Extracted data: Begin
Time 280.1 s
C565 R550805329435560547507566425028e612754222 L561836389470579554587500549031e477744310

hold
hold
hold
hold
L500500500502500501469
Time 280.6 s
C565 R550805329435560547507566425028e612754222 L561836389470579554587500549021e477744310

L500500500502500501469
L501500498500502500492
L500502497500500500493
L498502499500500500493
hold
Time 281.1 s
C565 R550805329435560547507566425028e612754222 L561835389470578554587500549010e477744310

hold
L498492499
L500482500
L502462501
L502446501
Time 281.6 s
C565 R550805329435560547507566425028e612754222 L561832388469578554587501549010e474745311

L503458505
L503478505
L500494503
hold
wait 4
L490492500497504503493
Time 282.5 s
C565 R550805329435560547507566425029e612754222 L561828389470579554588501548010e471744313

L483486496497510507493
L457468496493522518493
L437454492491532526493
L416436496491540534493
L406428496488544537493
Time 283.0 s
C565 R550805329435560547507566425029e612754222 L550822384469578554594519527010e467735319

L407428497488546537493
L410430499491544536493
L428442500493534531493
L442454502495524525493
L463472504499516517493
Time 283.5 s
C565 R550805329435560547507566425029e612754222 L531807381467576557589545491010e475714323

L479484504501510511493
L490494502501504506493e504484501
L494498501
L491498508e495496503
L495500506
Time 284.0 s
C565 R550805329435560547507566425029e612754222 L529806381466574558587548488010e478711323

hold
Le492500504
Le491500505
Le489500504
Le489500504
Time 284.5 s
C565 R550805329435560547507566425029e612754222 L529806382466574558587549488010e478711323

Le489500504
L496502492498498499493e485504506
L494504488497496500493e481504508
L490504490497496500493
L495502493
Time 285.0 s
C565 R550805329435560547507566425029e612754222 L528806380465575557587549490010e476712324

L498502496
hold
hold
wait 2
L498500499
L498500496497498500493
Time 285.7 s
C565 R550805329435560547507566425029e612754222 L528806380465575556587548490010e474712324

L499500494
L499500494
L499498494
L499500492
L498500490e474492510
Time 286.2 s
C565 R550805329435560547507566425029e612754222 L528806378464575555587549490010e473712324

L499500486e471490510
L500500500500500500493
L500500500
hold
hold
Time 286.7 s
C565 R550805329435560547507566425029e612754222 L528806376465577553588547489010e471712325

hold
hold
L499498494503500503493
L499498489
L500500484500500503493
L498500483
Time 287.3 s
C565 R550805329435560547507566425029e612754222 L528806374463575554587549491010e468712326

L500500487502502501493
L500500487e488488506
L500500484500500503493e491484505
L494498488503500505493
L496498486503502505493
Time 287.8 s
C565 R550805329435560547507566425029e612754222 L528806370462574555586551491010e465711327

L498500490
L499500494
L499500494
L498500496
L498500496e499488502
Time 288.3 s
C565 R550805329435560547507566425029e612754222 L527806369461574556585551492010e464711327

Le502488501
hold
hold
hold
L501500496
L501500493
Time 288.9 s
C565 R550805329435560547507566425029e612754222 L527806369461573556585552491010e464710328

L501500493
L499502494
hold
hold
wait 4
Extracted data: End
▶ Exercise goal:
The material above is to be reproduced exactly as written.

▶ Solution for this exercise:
Time 280.1 s
C565 R550805329435560547507566425028e612754222 L561836389470579554587500549031e477744310

hold
hold
hold
hold
L500500500502500501469
Time 280.6 s
C565 R550805329435560547507566425028e612754222 L561836389470579554587500549021e477744310

L500500500502500501469
L501500498500502500492
L500502497500500500493
L498502499500500500493
hold
Time 281.1 s
C565 R550805329435560547507566425028e612754222 L561835389470578554587500549010e477744310

hold
L498492499
L500482500
L502462501
L502446501
Time 281.6 s
C565 R550805329435560547507566425028e612754222 L561832388469578554587501549010e474745311

L503458505
L503478505
L500494503
hold
wait 4
L490492500497504503493
Time 282.5 s
C565 R550805329435560547507566425029e612754222 L561828389470579554588501548010e471744313

L483486496497510507493
L457468496493522518493
L437454492491532526493
L416436496491540534493
L406428496488544537493
Time 283.0 s
C565 R550805329435560547507566425029e612754222 L550822384469578554594519527010e467735319

L407428497488546537493
L410430499491544536493
L428442500493534531493
L442454502495524525493
L463472504499516517493
Time 283.5 s
C565 R550805329435560547507566425029e612754222 L531807381467576557589545491010e475714323

L479484504501510511493
L490494502501504506493e504484501
L494498501
L491498508e495496503
L495500506
Time 284.0 s
C565 R550805329435560547507566425029e612754222 L529806381466574558587548488010e478711323

hold
Le492500504
Le491500505
Le489500504
Le489500504
Time 284.5 s
C565 R550805329435560547507566425029e612754222 L529806382466574558587549488010e478711323

Le489500504
L496502492498498499493e485504506
L494504488497496500493e481504508
L490504490497496500493
L495502493
Time 285.0 s
C565 R550805329435560547507566425029e612754222 L528806380465575557587549490010e476712324

L498502496
hold
hold
wait 2
L498500499
L498500496497498500493
Time 285.7 s
C565 R550805329435560547507566425029e612754222 L528806380465575556587548490010e474712324

L499500494
L499500494
L499498494
L499500492
L498500490e474492510
Time 286.2 s
C565 R550805329435560547507566425029e612754222 L528806378464575555587549490010e473712324

L499500486e471490510
L500500500500500500493
L500500500
hold
hold
Time 286.7 s
C565 R550805329435560547507566425029e612754222 L528806376465577553588547489010e471712325

hold
hold
L499498494503500503493
L499498489
L500500484500500503493
L498500483
Time 287.3 s
C565 R550805329435560547507566425029e612754222 L528806374463575554587549491010e468712326

L500500487502502501493
L500500487e488488506
L500500484500500503493e491484505
L494498488503500505493
L496498486503502505493
Time 287.8 s
C565 R550805329435560547507566425029e612754222 L528806370462574555586551491010e465711327

L498500490
L499500494
L499500494
L498500496
L498500496e499488502
Time 288.3 s
C565 R550805329435560547507566425029e612754222 L527806369461574556585551492010e464711327

Le502488501
hold
hold
hold
L501500496
L501500493
Time 288.9 s
C565 R550805329435560547507566425029e612754222 L527806369461573556585552491010e464710328

L501500493
L499502494
hold
hold
wait 4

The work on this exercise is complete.